To: jttmab who wrote (19980)3/14/2003 12:48:03 PM
From: Neocon  Read Replies (1) | Respond to of 93284
 
Although the matter remains highly controversial, you favor the side that lets Saddam off the hook:

UNITED NATIONS (AP) -- The top nuclear inspector conceded Wednesday that aluminum tubes the Iraqis had sought for rockets could be modified for a nuclear program, as President Bush reasserted in his State of the Union address.

"We believe the tubes were destined for the conventional rocket program," Mohamed ElBaradei told The Associated Press in an interview. "They could be used for enrichment but they need substantial modification before they could be used."

He said such a process would be expensive, time-consuming and detectable but that the Iraqis have the capabilities to alter the tubes.


ElBaradei told the Security Council in a report Monday that he had found no evidence Iraq had revived its nuclear program. The comments, coupled with his determination that the tubes were for rockets, put him at odds with the Bush administration which has insisted the tubes were meant for enriching uranium.

The back-and-forth between the Bush administration and ElBaradei's International Atomic Energy Agency began shortly after the president first raised the Iraqi attempts to buy the materials when he addressed the United Nations last September.

As a result, ElBaradei made it a top priority for his team to investigate the matter when inspections resumed two months later.

Iraq admitted they sought the tubes but said they were for a rocket program and very quickly, the nuclear team began to agree.

But the United States has been relentless in its insistence that the tubes were for a nuclear program and President Bush included it again in his annual address Tuesday.

"We believe...that these tubes are of the fineness and kind of tooling and workmanship that is definitely consistent with the use of enriching uranium," U.S. Ambassador John Negroponte said Wednesday.

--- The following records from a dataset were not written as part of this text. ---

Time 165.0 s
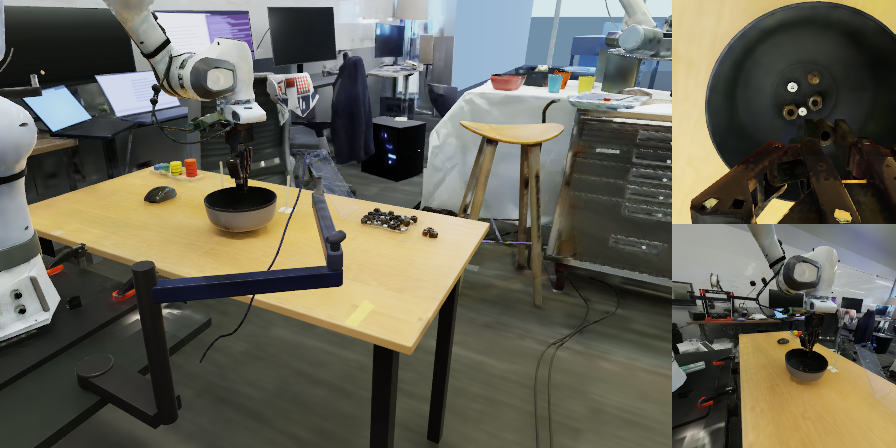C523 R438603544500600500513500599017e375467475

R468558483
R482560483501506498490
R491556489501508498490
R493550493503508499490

"The way in which Iraq has gone about trying to procure those tubes suggests quite clearly that they were trying to do something illicit," he told reporters

He and other peppered ElBaradei with questions about the tubes again Wednesday during a closed-door Security Council meeting.

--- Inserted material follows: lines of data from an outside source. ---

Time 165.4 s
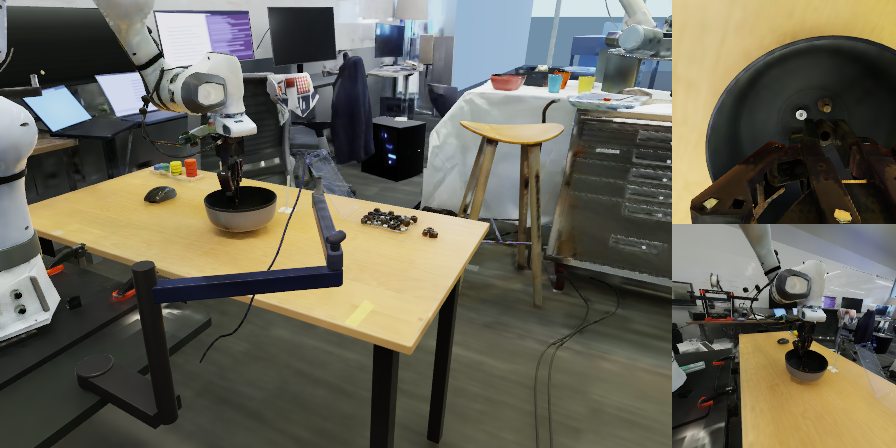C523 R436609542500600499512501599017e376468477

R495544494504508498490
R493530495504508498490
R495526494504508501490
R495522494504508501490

"What ElBaradei said is that the first tubes they looked at ... were clearly not of the type (for enrichment) but that some others might have been," said British Ambassador Jeremy Greenstock.

ElBaradei's upbeat assessment of Iraq's cooperation Monday was in sharp contrast to that of his U.N. counterpart, Hans Blix, who was tougher on Iraqi cooperation and suggested Baghdad may be hiding deadly biological agents.

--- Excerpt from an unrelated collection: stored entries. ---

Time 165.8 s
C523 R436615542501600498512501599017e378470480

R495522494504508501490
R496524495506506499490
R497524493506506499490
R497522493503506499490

But both men cast doubt Wednesday on President Bush's claims in the State of the Union that Iraqi spies had penetrated the inspections.

"I don't think anyone at a high level would contend that there have been leaks," Blix told reporters.

The president said intelligence sources had revealed that Iraqi security personnel are at work hiding documents and materials from the U.N. inspectors, sanitizing inspection sites and monitoring the inspectors themselves.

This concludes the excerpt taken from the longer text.